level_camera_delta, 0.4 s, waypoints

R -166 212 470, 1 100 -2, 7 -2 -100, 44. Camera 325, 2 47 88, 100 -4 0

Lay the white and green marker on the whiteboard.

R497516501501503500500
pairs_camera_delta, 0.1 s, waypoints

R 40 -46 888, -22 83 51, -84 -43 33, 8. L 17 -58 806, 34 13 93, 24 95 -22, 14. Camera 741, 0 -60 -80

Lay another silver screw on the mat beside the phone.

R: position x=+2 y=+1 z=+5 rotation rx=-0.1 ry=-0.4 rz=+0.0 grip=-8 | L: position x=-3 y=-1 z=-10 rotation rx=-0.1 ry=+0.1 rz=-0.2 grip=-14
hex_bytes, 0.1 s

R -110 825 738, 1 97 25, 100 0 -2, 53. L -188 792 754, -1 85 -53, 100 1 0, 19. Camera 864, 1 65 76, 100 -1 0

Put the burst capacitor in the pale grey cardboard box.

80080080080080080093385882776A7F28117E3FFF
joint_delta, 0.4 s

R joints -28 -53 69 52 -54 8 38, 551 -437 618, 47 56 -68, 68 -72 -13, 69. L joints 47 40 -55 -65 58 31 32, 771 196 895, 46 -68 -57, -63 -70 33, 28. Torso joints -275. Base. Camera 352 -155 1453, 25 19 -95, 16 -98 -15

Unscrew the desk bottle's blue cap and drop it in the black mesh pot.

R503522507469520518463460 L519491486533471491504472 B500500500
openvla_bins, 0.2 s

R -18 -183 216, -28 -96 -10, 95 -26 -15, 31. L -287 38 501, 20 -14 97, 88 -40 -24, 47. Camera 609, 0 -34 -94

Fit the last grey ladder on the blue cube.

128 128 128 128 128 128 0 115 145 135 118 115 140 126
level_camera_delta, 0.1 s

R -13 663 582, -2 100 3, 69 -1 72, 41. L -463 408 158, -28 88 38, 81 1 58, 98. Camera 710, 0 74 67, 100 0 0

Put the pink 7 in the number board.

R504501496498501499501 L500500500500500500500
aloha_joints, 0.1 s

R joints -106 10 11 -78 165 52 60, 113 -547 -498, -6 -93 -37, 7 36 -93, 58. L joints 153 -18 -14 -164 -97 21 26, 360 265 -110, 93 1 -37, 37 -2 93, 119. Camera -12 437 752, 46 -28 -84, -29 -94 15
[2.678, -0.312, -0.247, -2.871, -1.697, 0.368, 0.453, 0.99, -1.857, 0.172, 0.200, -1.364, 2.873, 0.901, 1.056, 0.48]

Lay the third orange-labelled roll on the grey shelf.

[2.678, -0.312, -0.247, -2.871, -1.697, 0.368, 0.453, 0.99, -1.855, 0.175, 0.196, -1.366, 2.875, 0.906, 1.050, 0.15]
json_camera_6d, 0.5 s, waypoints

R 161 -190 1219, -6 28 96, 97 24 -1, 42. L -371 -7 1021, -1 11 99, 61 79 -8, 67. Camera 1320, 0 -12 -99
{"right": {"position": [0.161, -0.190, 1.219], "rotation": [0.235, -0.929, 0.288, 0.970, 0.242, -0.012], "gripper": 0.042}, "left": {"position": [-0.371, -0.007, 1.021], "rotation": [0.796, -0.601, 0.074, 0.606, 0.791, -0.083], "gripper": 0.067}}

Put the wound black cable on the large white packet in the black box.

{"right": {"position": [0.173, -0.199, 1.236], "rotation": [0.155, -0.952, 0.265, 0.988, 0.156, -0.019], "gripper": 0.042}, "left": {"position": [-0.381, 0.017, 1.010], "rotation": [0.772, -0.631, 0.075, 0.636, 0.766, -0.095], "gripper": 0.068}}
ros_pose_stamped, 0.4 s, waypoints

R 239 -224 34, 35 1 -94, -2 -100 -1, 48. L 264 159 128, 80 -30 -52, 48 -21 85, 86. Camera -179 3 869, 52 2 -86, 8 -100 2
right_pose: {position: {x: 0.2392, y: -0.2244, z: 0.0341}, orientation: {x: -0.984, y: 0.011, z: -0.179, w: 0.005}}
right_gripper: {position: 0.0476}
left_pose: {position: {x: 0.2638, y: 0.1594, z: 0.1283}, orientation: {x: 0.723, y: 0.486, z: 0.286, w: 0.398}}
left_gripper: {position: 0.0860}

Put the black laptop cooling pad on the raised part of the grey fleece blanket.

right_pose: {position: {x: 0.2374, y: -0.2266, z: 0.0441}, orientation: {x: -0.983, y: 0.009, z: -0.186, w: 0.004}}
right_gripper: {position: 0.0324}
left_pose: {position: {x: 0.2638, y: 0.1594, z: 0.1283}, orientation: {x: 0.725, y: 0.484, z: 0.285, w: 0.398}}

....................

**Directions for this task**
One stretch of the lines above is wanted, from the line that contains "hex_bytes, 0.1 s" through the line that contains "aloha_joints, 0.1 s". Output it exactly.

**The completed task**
hex_bytes, 0.1 s

R -110 825 738, 1 97 25, 100 0 -2, 53. L -188 792 754, -1 85 -53, 100 1 0, 19. Camera 864, 1 65 76, 100 -1 0

Put the burst capacitor in the pale grey cardboard box.

80080080080080080093385882776A7F28117E3FFF
joint_delta, 0.4 s

R joints -28 -53 69 52 -54 8 38, 551 -437 618, 47 56 -68, 68 -72 -13, 69. L joints 47 40 -55 -65 58 31 32, 771 196 895, 46 -68 -57, -63 -70 33, 28. Torso joints -275. Base. Camera 352 -155 1453, 25 19 -95, 16 -98 -15

Unscrew the desk bottle's blue cap and drop it in the black mesh pot.

R503522507469520518463460 L519491486533471491504472 B500500500
openvla_bins, 0.2 s

R -18 -183 216, -28 -96 -10, 95 -26 -15, 31. L -287 38 501, 20 -14 97, 88 -40 -24, 47. Camera 609, 0 -34 -94

Fit the last grey ladder on the blue cube.

128 128 128 128 128 128 0 115 145 135 118 115 140 126
level_camera_delta, 0.1 s

R -13 663 582, -2 100 3, 69 -1 72, 41. L -463 408 158, -28 88 38, 81 1 58, 98. Camera 710, 0 74 67, 100 0 0

Put the pink 7 in the number board.

R504501496498501499501 L500500500500500500500
aloha_joints, 0.1 s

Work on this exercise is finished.